1National Engineering Laboratory for Druggable Gene and Protein Screening, Northeast Normal University, Changchun 130024, China
2School of Computer Science and Information Technology, Northeast Normal University, Changchun 130117, China
3Department of General Internal Medicine, First Hospital of Jilin University, Changchun 130021, China
4Research Center of Agriculture and Medicine Gene Engineering of Ministry of Education, Northeast Normal University, Changchun 130024, China

Received 13 June 2014; Accepted 7 August 2014; Published 13 October 2014

Academic Editor: Hsueh-Fen Juan

Copyright © 2014 Yun-feng Qi et al.

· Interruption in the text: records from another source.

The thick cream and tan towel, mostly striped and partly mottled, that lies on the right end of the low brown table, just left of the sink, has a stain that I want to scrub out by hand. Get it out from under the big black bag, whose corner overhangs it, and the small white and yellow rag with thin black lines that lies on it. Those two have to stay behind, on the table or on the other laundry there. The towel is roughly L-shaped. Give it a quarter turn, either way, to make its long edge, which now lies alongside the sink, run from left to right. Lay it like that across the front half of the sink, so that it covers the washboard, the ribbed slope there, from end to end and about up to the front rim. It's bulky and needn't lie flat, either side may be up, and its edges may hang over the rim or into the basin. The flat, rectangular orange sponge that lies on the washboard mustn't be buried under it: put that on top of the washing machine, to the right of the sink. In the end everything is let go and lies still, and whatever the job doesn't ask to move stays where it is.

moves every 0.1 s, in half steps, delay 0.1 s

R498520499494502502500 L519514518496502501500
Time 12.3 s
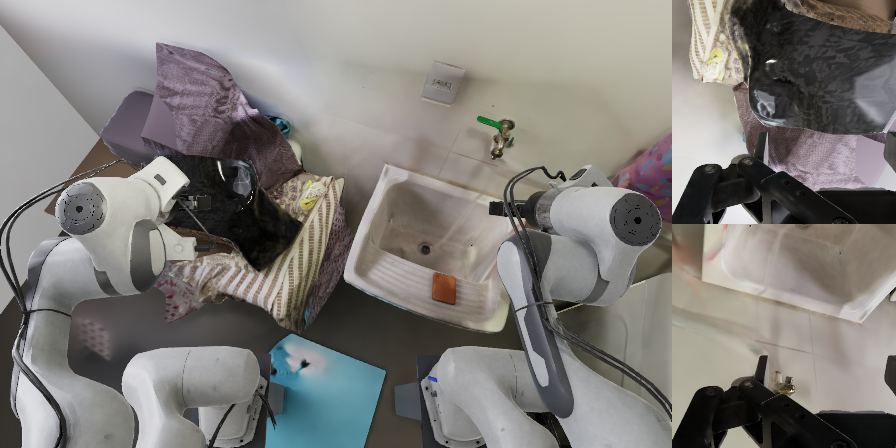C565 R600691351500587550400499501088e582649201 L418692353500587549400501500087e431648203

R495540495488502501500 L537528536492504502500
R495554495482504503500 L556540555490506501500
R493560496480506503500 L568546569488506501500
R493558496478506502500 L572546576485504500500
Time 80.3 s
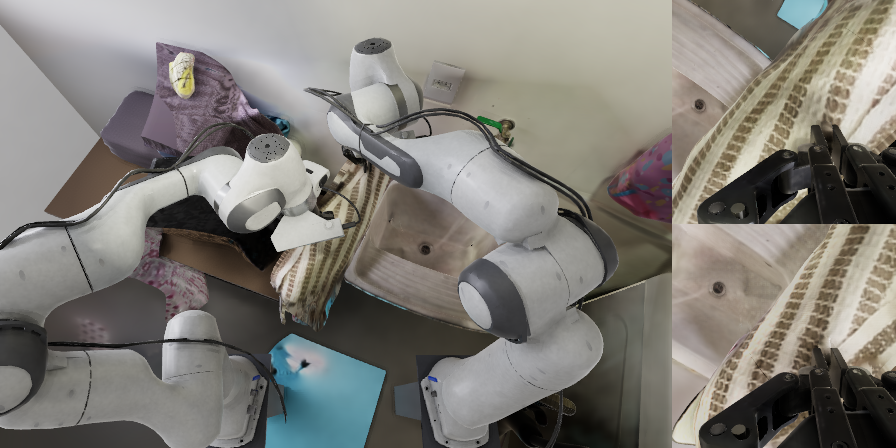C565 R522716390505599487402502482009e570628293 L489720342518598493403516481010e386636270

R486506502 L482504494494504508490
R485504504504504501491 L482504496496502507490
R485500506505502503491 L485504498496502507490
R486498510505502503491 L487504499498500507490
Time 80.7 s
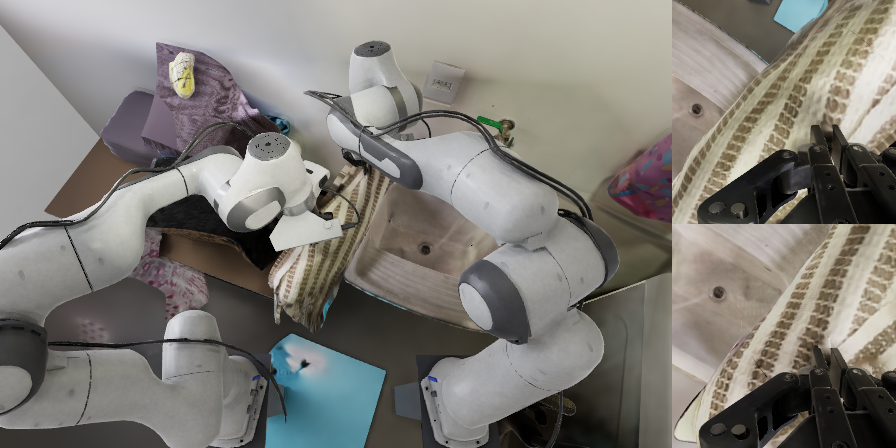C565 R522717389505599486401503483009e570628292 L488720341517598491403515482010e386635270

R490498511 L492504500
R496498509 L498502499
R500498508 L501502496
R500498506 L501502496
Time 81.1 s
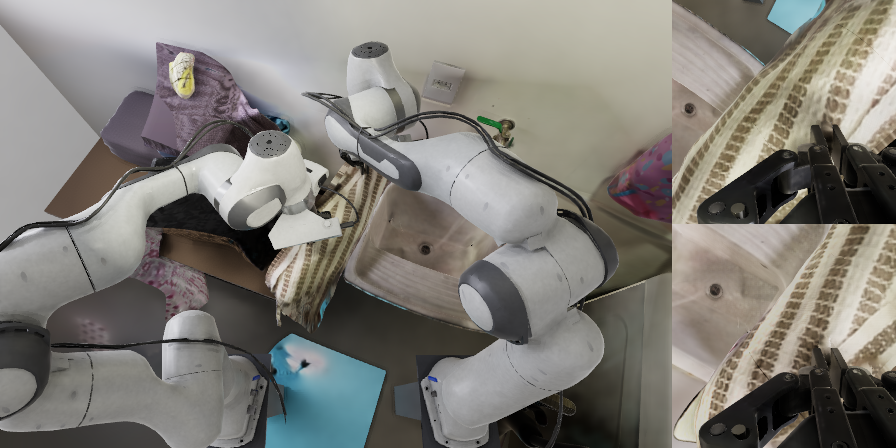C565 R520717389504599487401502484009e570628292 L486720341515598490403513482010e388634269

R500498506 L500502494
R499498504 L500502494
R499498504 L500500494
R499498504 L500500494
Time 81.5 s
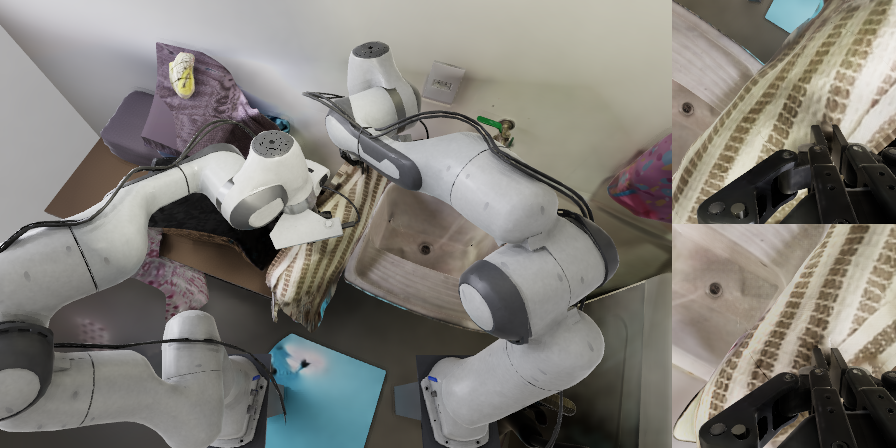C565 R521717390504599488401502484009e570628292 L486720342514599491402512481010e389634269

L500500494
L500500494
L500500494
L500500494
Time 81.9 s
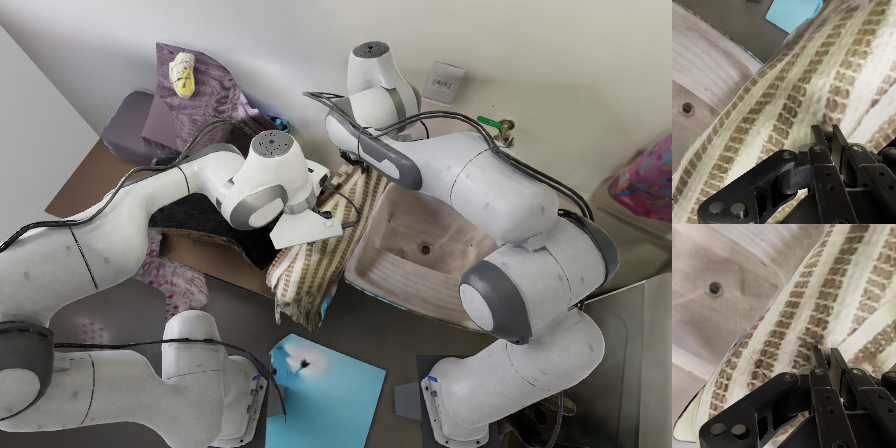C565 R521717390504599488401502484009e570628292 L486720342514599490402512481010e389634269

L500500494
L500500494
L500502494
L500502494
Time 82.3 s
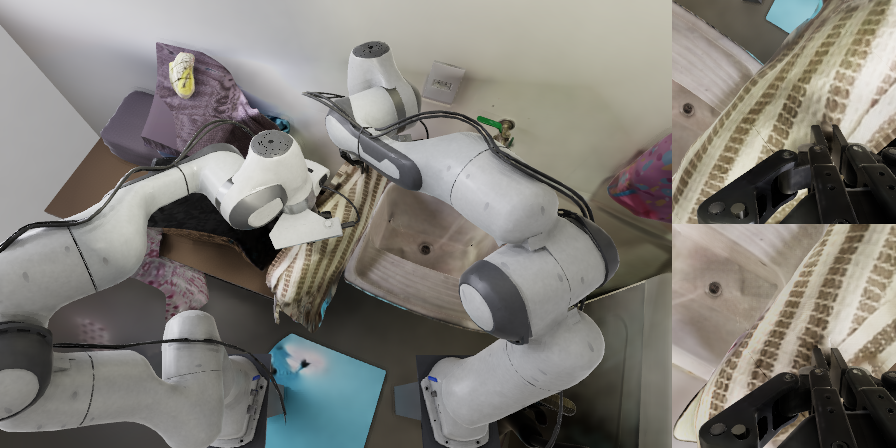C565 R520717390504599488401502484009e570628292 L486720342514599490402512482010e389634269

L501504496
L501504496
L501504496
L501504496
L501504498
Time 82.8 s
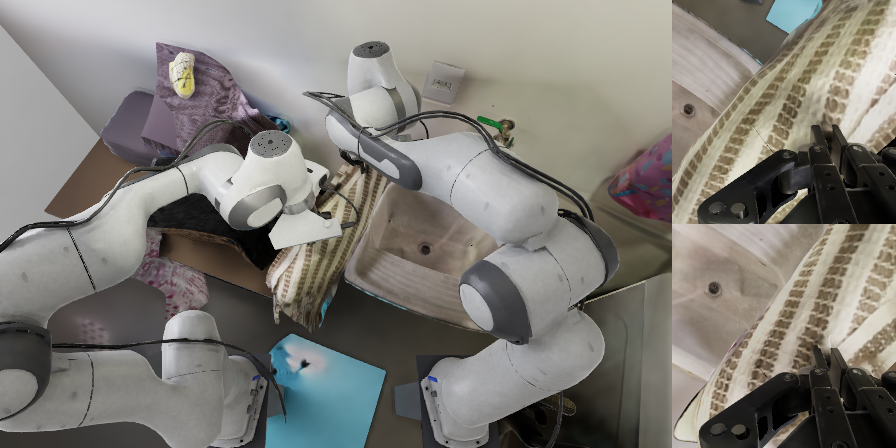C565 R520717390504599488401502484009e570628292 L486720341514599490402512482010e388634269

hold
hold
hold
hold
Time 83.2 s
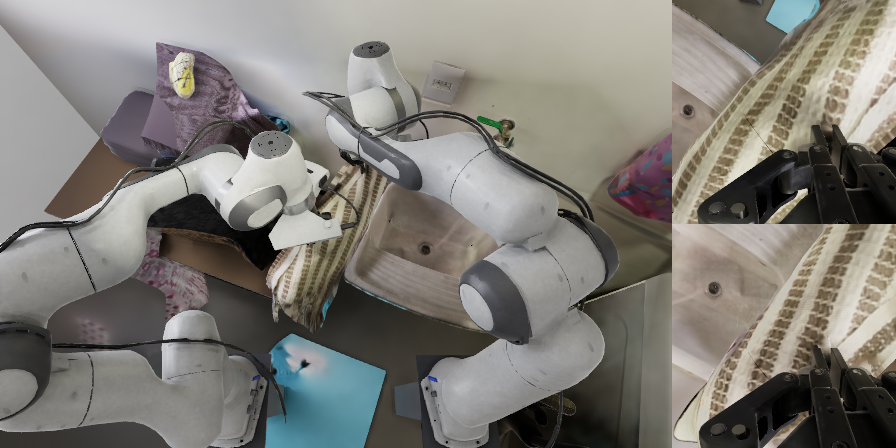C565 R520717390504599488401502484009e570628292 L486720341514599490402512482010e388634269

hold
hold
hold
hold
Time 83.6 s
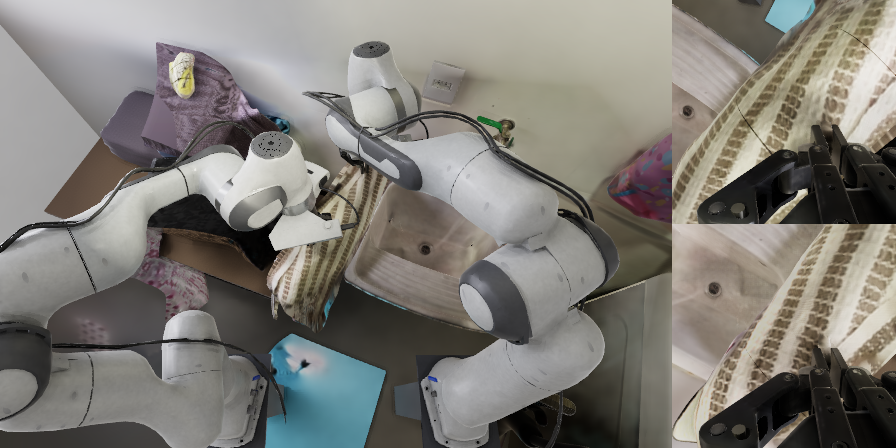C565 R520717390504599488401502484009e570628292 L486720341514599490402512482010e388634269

This is an open access article distributed under the Creative Commons Attribution License, which permits unrestricted use, distribution, and reproduction in any medium, provided the original work is properly cited.

Abstract

SAHA (suberoylanilide hydroxamic acid or vorinostat) is the first nonselective histone deacetylase (HDAC) inhibitor approved by the US Food and Drug Administration (FDA). SAHA affects histone acetylation in chromatin and a variety of nonhistone substrates, thus influencing many cellular processes. In particularly, SAHA induces selective apoptosis of tumor cells, although the mechanism is not well understood. A series of microarray experiments was recently conducted to investigate tumor cell-selective proapoptotic transcriptional responses induced by SAHA. Based on that gene expression time series, we propose a novel framework for detailed analysis of the mechanism of tumor cell apoptosis selectively induced by SAHA. Our analyses indicated that SAHA selectively disrupted the DNA damage response, cell cycle, p53 expression, and mitochondrial integrity of tumor samples to induce selective tumor cell apoptosis. Our results suggest a possible regulation network. Our research extends the existing research.